It is important to understand the specific duties of the ksatriya class through looking at how they are defined within the Laws of Manu. Their duties have been discussed already, but it is worth outlining them more comprehensively. It is said that the idea of the ksatriya is connected both to power and protection. Their subordination to the brahmins is made clearer within the text. For example, in regards to the hair clipping ceremony (Kesanta) the brahmins cut their hair when they reach the age of sixteen. Conversely the ksatriyas cut their hair at the age of twenty-two. The seniority within the ksatriya class is based around the notion of valour which is distinctive from the other classes (Bühler, Chapter 1). Again the idea of the ksatriya class being the warrior class is made quite clear here. The word itself implies the idea of power and protection, and the seniority is based around valor and bravery. The class is distinguished from the other ones, and each is specifically defined on their own contributions to society. The brahmin are valued for their spiritual intelligence, the vaiyas for their economic value, and the sudra for the labour they provide.

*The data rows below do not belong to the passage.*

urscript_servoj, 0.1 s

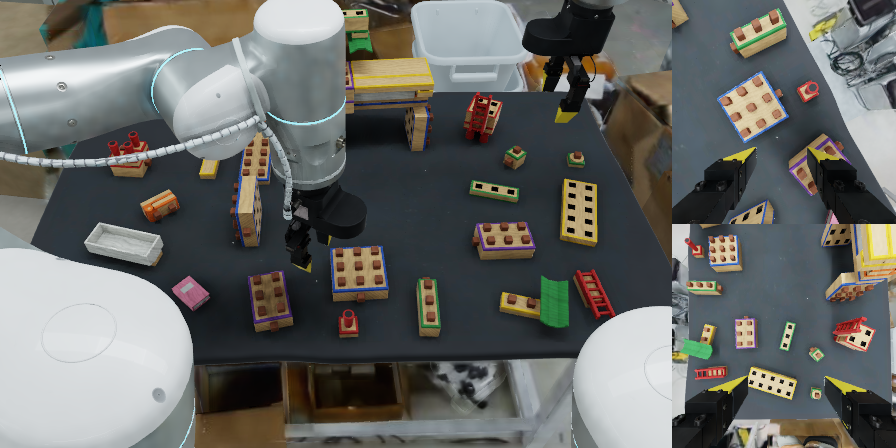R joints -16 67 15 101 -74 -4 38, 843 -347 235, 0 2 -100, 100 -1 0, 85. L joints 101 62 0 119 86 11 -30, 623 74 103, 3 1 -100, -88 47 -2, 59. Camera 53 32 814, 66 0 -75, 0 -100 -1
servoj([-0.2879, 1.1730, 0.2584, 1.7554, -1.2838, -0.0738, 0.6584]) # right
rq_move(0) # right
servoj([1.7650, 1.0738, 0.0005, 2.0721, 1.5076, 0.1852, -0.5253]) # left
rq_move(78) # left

The designation of the ksatriya status was important for the kings. Outlined in the Laws of Manu it states that no one is to accept a gift from a king if they are not descended from the ksatriya race (Bühler, Chapter 4). One of the difficulties that is apparent when looking at the ksatriya class is that it is hard to discuss it without mention of the other four Varnas. Within this framework the importance of the hierarchy is solidified further and entrenched more in our understanding of the past. The ksatriya class is better understood then in regards to how it is higher in stature then the vaiyas and the sudra. And how in many texts it is always distinctly referred in conjuncture with the brahmin, but it is always made clear that the ksatriya are lower in society.

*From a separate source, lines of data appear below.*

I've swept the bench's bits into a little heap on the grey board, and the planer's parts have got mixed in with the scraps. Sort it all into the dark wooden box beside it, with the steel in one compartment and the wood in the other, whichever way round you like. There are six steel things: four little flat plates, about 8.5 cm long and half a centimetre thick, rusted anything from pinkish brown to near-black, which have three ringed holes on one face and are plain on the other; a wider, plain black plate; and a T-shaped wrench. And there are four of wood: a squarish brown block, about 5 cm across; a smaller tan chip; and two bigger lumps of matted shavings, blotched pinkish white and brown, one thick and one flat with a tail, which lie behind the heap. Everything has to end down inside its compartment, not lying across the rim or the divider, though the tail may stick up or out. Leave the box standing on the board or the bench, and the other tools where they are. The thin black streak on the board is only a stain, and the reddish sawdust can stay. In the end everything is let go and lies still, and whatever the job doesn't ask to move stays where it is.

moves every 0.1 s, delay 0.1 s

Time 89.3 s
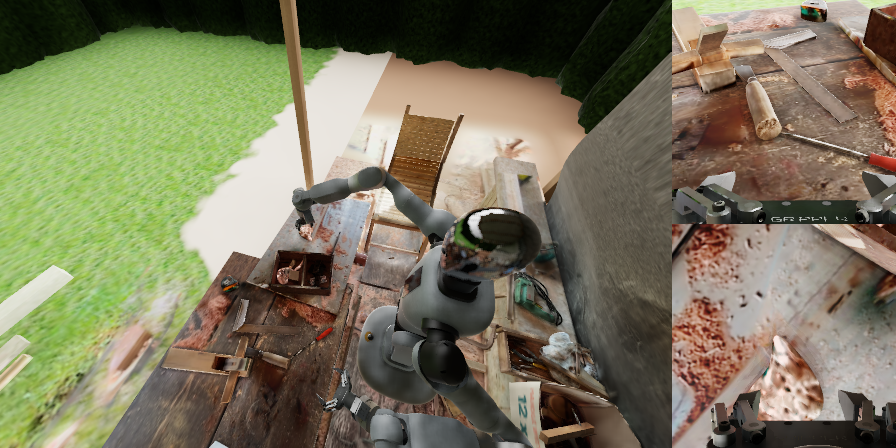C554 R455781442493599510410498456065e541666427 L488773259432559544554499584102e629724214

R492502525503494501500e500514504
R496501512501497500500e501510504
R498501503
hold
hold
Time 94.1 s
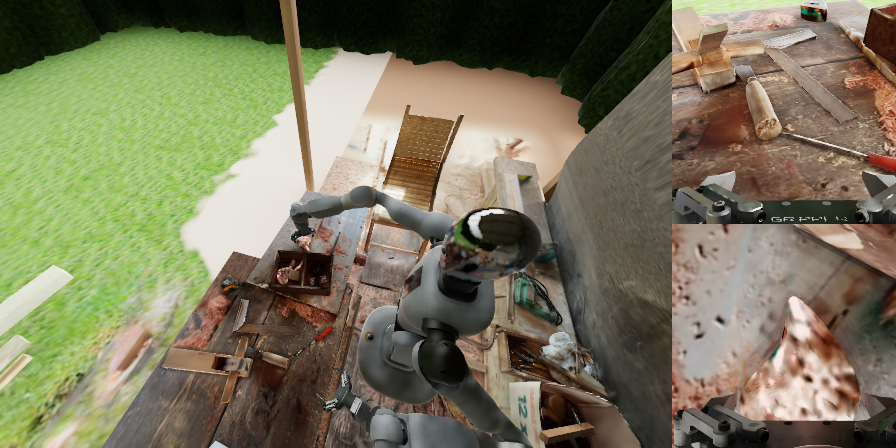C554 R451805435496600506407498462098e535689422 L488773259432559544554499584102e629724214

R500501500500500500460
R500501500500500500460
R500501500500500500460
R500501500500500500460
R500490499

Another text that does greatly outline the specific duties of not only the ksatriya but the other Varnas comes from one of the Dharma Sastras, the Visnu Smrti. Specifically talking to the ksatriya class, its main duty being constant practice in arms, to protect the world, and in protecting the world receiving a reward. The reward in particular would take the form of specific tax exemptions. If a member from this class is insulted, the insulter must pay a fee for doing so. A large portion of the text is dedicated towards outlining land succession processes. Meaning how the land is to be divided up amongst the sons of a ksatriya, usually evenly when it is divided. This text too touches on the purification rituals, and usually the purification process is slightly more complicated then what the brahmin class had to do. The ksatriya class itself was only able to take three wives, as well the text also mentions that the seniority is founded upon valour (Jolly 27-150). Again much of the ideas held in this text echo what has already been outlined, but it helps to more specifically explain what the ksatriya class was.

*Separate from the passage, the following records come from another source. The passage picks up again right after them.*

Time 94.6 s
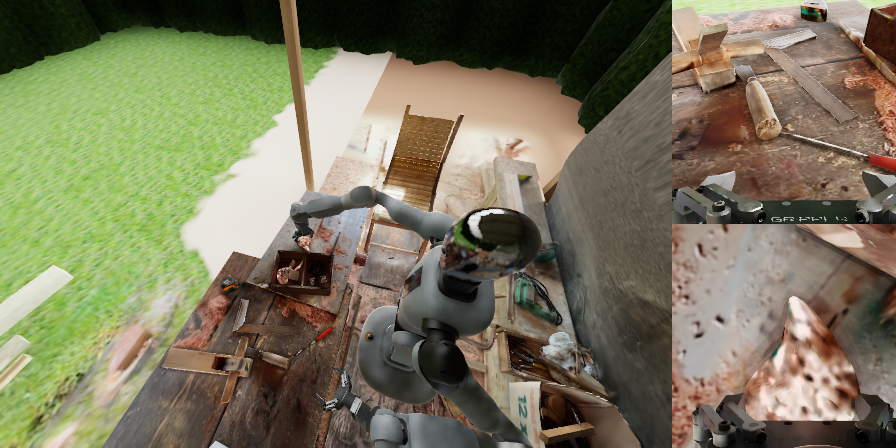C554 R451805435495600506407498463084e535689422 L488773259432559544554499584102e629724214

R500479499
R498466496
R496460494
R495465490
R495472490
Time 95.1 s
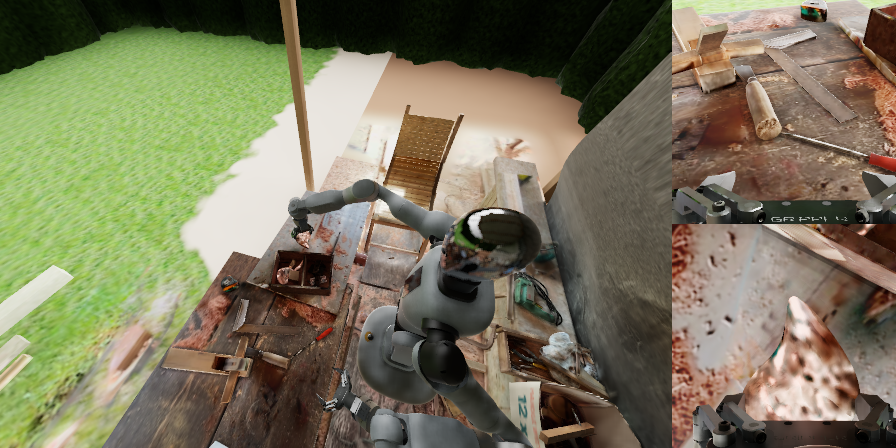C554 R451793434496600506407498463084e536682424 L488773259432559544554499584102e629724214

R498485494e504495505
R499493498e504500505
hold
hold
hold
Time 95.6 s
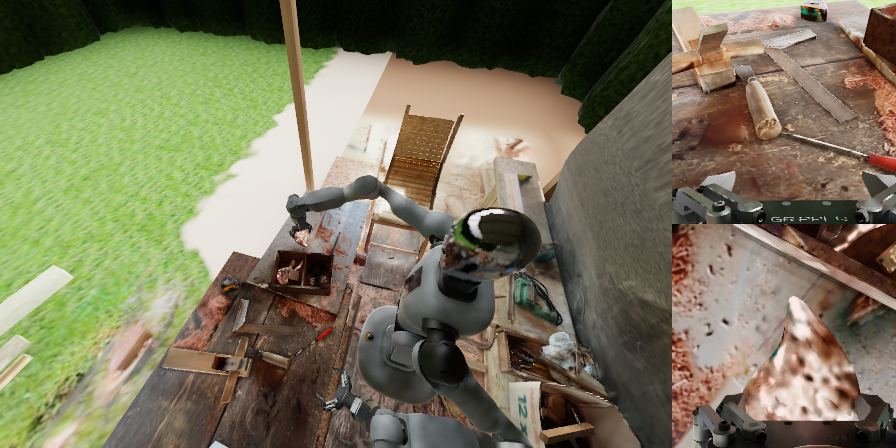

As the arms of society, the ksatriya class sought to exercise their physical prowess and the force of their “arms” as a way to defend the people. Furthermore, they would defend the safety of the country from foreign threats and invasion. As a social class they were seen as second to the brahmin, but also grouped together with the vaisyas and the brahmins above the sudras. The twice born groups (dvija) were placed as the upper group of society (Holdrege 218). This is how the ksatriya class was seen in relation to the to the other Varnas. Commonly becoming the leaders, officials, and warrior class of Hindu society. The positioning of these classes would rarely exist in the perfect nature that the hymns and texts would depict them in. Instead the realities were more complex. However, the basic patterns of this relationship were clear to see historically in Hindu society.
REFERENCES AND FURTHER RECOMMENDED READING
Avari, Burjor (2007) India: The Ancient Past, A history of the Indian sub-continent from c.7000 BC to AD 1200. Abingdon: Routledge.
Bühler, George (2009) The Laws of Manu. Charleston: Bibliolife Publishing.
Buswell, Robert E. and Jr. Lopez, Donald S. (2013) The Princeton Dictionary of Buddhism. Princeton: Princeton University Press.
Holdrege, Barbara A. (2006) “Dharma.” In The Hindu World. edited by Raini Kothari and Rushikesh Maru. Abingdon: Routledge.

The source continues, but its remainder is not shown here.